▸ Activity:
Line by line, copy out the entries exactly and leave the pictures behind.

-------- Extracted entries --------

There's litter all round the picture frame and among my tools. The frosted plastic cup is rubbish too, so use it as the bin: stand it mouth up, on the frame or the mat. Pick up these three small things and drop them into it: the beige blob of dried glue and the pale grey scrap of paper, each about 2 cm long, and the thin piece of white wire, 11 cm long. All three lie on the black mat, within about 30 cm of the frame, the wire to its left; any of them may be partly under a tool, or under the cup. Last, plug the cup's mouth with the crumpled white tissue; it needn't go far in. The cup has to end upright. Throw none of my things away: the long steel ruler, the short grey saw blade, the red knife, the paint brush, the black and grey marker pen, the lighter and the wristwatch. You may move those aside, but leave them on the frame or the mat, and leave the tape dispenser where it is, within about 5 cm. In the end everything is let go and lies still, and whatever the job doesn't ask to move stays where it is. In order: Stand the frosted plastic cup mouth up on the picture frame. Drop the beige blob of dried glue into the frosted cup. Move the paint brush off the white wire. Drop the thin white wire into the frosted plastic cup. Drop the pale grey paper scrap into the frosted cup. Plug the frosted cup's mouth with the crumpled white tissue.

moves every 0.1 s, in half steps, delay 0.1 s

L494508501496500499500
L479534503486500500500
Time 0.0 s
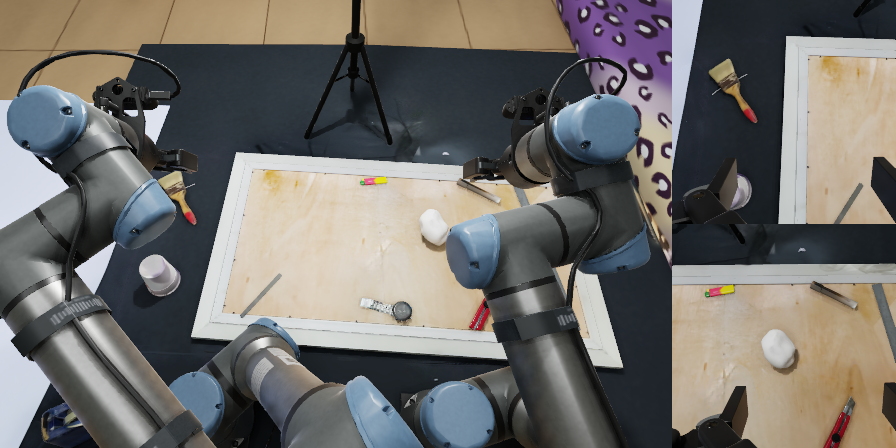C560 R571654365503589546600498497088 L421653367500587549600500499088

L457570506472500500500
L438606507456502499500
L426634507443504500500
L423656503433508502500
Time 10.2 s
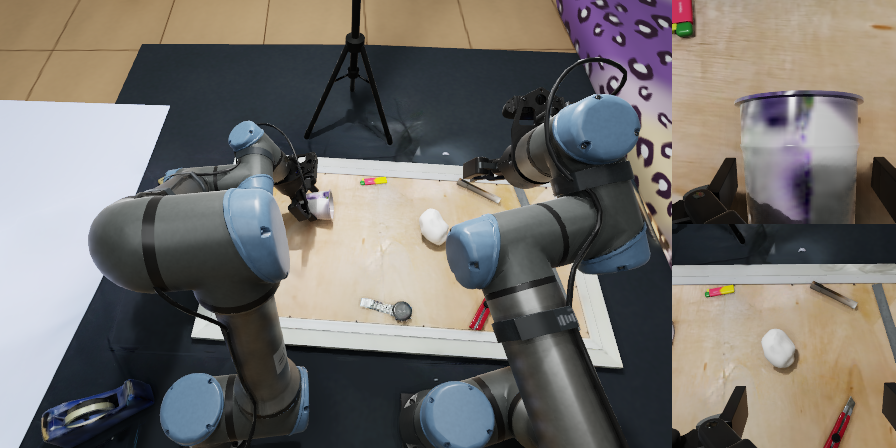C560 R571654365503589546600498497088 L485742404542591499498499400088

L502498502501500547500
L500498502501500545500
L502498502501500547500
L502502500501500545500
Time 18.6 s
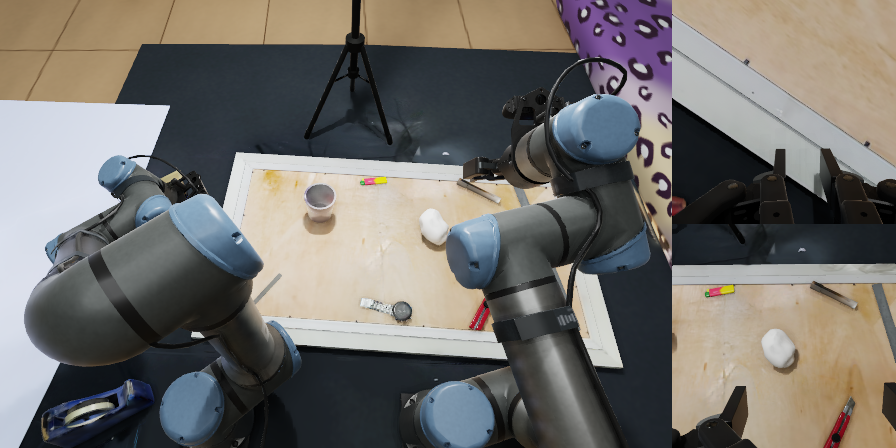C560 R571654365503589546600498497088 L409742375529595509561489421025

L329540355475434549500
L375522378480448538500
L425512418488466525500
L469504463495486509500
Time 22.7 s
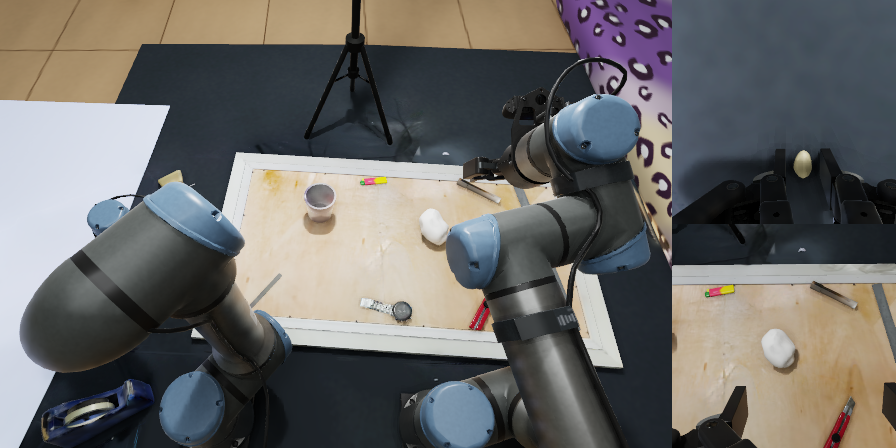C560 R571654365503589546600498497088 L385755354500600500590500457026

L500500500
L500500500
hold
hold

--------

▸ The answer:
There's litter all round the picture frame and among my tools. The frosted plastic cup is rubbish too, so use it as the bin: stand it mouth up, on the frame or the mat. Pick up these three small things and drop them into it: the beige blob of dried glue and the pale grey scrap of paper, each about 2 cm long, and the thin piece of white wire, 11 cm long. All three lie on the black mat, within about 30 cm of the frame, the wire to its left; any of them may be partly under a tool, or under the cup. Last, plug the cup's mouth with the crumpled white tissue; it needn't go far in. The cup has to end upright. Throw none of my things away: the long steel ruler, the short grey saw blade, the red knife, the paint brush, the black and grey marker pen, the lighter and the wristwatch. You may move those aside, but leave them on the frame or the mat, and leave the tape dispenser where it is, within about 5 cm. In the end everything is let go and lies still, and whatever the job doesn't ask to move stays where it is. In order: Stand the frosted plastic cup mouth up on the picture frame. Drop the beige blob of dried glue into the frosted cup. Move the paint brush off the white wire. Drop the thin white wire into the frosted plastic cup. Drop the pale grey paper scrap into the frosted cup. Plug the frosted cup's mouth with the crumpled white tissue.

moves every 0.1 s, in half steps, delay 0.1 s

L494508501496500499500
L479534503486500500500
Time 0.0 s
C560 R571654365503589546600498497088 L421653367500587549600500499088

L457570506472500500500
L438606507456502499500
L426634507443504500500
L423656503433508502500
Time 10.2 s
C560 R571654365503589546600498497088 L485742404542591499498499400088

L502498502501500547500
L500498502501500545500
L502498502501500547500
L502502500501500545500
Time 18.6 s
C560 R571654365503589546600498497088 L409742375529595509561489421025

L329540355475434549500
L375522378480448538500
L425512418488466525500
L469504463495486509500
Time 22.7 s
C560 R571654365503589546600498497088 L385755354500600500590500457026

L500500500
L500500500
hold
hold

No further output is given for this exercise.